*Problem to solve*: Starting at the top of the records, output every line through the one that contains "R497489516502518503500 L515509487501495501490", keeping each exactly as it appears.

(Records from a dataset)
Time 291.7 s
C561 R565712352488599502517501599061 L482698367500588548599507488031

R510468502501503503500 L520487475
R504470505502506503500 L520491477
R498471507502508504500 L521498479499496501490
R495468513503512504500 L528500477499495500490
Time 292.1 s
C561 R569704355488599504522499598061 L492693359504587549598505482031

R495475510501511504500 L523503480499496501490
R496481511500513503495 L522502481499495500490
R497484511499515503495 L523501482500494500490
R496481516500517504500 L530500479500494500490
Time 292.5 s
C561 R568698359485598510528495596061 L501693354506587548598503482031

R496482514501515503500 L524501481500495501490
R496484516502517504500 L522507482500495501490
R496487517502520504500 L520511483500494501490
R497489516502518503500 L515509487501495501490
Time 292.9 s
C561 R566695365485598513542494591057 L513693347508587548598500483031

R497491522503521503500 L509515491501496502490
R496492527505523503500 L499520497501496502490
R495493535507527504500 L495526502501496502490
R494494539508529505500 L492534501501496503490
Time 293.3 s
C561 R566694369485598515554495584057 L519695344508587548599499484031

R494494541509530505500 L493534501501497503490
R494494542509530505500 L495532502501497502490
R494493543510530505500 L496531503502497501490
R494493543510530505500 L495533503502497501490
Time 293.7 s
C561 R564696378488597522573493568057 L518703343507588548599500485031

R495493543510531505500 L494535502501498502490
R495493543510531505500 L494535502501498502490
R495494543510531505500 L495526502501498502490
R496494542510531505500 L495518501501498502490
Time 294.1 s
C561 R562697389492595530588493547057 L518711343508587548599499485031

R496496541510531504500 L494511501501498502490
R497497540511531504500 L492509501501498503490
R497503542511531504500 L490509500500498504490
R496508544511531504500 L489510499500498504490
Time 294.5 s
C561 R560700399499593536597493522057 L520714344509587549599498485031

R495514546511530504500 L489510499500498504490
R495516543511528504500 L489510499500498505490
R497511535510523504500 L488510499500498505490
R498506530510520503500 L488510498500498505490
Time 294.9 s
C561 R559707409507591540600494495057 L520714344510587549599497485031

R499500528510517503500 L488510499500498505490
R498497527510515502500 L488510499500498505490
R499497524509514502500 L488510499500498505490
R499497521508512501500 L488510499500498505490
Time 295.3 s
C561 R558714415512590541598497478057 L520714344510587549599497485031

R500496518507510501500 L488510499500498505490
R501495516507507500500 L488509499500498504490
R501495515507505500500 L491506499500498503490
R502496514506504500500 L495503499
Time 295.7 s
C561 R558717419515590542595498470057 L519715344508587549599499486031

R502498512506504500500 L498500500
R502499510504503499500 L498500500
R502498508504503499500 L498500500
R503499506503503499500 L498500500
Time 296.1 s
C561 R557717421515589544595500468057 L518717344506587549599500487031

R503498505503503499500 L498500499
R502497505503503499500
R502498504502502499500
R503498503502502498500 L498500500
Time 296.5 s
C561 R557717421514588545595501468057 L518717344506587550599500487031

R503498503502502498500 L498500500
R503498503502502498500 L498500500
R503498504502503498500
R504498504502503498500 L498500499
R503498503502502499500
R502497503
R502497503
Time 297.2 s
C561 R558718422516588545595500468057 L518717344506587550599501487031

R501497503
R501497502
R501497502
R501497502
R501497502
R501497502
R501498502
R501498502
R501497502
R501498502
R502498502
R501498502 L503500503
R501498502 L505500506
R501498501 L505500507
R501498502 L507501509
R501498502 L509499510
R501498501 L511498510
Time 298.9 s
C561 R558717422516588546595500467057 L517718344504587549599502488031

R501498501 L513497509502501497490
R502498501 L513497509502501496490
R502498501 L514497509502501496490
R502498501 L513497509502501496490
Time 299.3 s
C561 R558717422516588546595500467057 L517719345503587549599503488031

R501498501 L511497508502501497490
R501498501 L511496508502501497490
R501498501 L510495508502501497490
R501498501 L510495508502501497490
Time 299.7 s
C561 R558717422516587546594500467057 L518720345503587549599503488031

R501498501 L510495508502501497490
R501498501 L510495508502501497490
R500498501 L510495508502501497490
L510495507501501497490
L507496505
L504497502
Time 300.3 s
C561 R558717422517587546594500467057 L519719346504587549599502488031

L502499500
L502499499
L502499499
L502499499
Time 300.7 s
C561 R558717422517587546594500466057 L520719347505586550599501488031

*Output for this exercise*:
Time 291.7 s
C561 R565712352488599502517501599061 L482698367500588548599507488031

R510468502501503503500 L520487475
R504470505502506503500 L520491477
R498471507502508504500 L521498479499496501490
R495468513503512504500 L528500477499495500490
Time 292.1 s
C561 R569704355488599504522499598061 L492693359504587549598505482031

R495475510501511504500 L523503480499496501490
R496481511500513503495 L522502481499495500490
R497484511499515503495 L523501482500494500490
R496481516500517504500 L530500479500494500490
Time 292.5 s
C561 R568698359485598510528495596061 L501693354506587548598503482031

R496482514501515503500 L524501481500495501490
R496484516502517504500 L522507482500495501490
R496487517502520504500 L520511483500494501490
R497489516502518503500 L515509487501495501490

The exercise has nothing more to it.